К счастью, мыслефон вышел из строя, и требовалось какое-то время на его починку. Если показать Екатерине Арагонской, как ремонтировать аппарат, времени уйдет больше, и я решил прибегнуть к ее помощи. Екатерина Арагонская была очаровательная девушка и к тому же толковая, способная ученица; хоть она и считалась "неболезнетворным" микробом, то есть вышла из народа, из самой гущи забитого трудового люда – малоимущего, угнетаемого, презираемого, что бескорыстно служит смиренной и покорной опорой трону, без чьей поддержки он развалился бы, как карточный домик (а он таковым и является), – хоть Екатерина Арагонская и вышла из этой среды и разумелось, что по природе она глупа, как пробка, Екатерина, как я уже упомянул, была вовсе не глупа. Из-за давней авантюры ее прародительницы в Екатерине Арагонской текла капелька вирусно-раковой крови, которая в силу происхождения должна была течь в ком-то другом, и эта крошечная капелька оказалась очень важной для Екатерины. Она сильно повысила ее умственные способности по сравнению со средним интеллектуальным уровнем неболезнетворных микробов, потому что вирусы рака чрезвычайно умны и всегда отличались высоким интеллектом. И у других аристократов порой рождаются талантливые дети, но у вирусов рака, и только у вирусов рака, это в порядке вещей.

Екатерина была дочерью моих соседей. Она и ее qeschwister были сверстницами и подружками старших детей семьи Тэйлоров – я говорю о тех, с кем свел знакомство, поселившись в их доме. Хозяйские и соседские дети обучали меня местным диалектам, а я, в свой черед, учил английскому, вернее – подобию английского, вполне подходящему для неболезнетворных микробов, сотни детишек из этих двух семейств, делая вид, что это язык, на котором говорят в Главном Моляре. Екатерина раньше других усвоила английский и стала в нем, как говорится, докой. Разумеется, она говорила по-английски с местным акцентом. Я всегда беседовал с ней по-английски, чтобы дать ей разговорную практику, да и самому не позабыть родной язык.
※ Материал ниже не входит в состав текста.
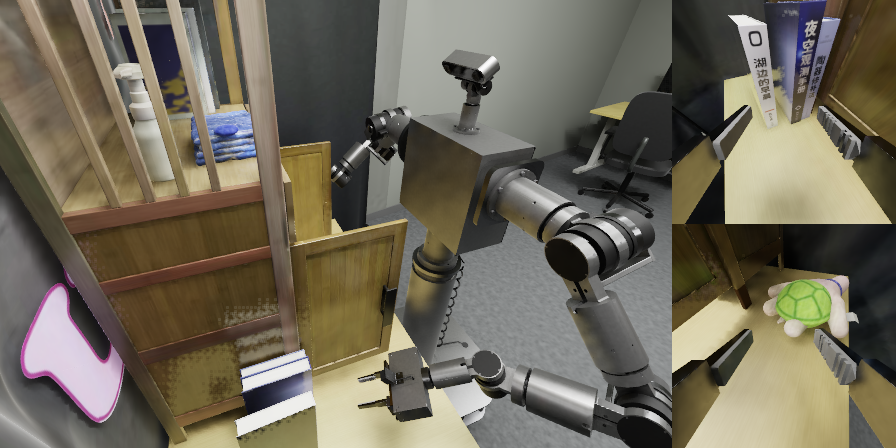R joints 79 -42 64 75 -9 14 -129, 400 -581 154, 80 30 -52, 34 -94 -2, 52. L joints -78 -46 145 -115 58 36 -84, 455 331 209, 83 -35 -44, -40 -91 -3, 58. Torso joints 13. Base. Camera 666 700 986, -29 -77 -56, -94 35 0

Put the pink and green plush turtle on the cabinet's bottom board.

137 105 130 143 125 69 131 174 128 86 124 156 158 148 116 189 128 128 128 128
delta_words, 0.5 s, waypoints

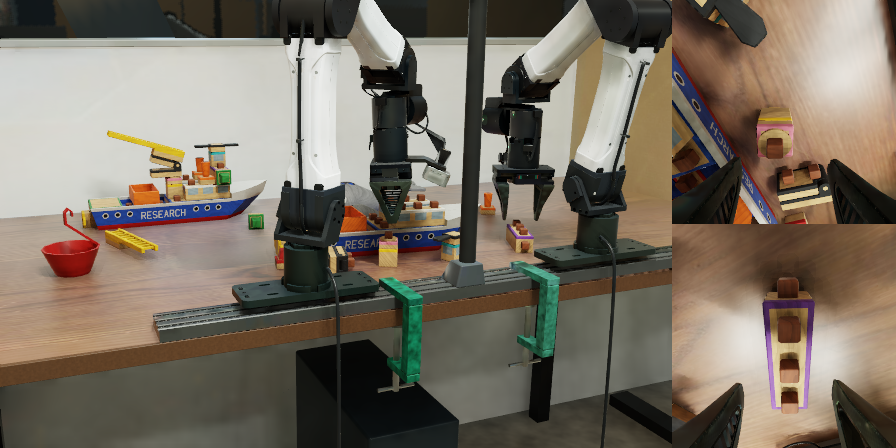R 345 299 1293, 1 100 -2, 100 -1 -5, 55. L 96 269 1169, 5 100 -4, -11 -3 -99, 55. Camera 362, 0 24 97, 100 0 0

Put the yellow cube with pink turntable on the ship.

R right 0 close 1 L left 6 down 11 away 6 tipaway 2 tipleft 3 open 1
Имя "Екатерина Арагонская" выбрал ей не я. Мне бы это и в голову не пришло: оно вовсе не подходило такой пигалице. В земной микроскоп ее можно было разглядеть лишь при увеличении в тысячу восемьсот раз. Но, разглядев ее, земной исследователь не удержался бы от восторженных восклицаний; ему пришлось бы признать, что она удивительно хороша собой, красива, как кремневая водоросль. Екатерина сама выбрала себе такое имя. Она услышала его случайно, когда мы записывали историю Англии, и пришла в восторг от его звучания, заявила, что это самое очаровательное имя на свете. Она отныне просто не могла жить без него, и потому стала называть себя Екатериной Арагонской. До сих пор ее звали Китти Дейзиберд Тимплтон, и это имя вполне гармонировало с ее маленькой изящной фигуркой, свежим цветом лица, беспечностью и придавало ей особую прелесть. Заменяя непроизносимые местные имена на легкие для произношения человеческие, я всегда старался, чтобы имя не вызывало предубеждения и злых насмешек по поводу разительного несходства с тем, кого я им одаривал.
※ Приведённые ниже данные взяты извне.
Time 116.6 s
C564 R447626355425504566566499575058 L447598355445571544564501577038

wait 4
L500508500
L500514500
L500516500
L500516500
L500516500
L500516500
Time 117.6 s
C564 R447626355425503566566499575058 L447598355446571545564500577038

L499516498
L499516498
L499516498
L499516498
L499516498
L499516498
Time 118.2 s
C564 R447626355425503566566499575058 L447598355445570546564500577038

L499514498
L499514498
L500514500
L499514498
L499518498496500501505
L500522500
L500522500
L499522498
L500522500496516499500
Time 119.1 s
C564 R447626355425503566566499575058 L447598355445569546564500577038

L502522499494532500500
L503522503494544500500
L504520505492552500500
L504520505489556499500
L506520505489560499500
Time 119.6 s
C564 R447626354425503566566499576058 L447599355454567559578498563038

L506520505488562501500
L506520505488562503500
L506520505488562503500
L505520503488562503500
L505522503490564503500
Девушка хотела зваться Екатериной Арагонской, готова была разразиться слезами в случае отказа, и я решил: так и быть; имя подходило к ее внешности и сути не больше, чем последнее прозвище, данное мне Лемом Гулливером, – Нэнси Лем Гулливер – вульгарен, ему претит всякая утонченность; он считает утонченность натуры признаком феминизации мужчины.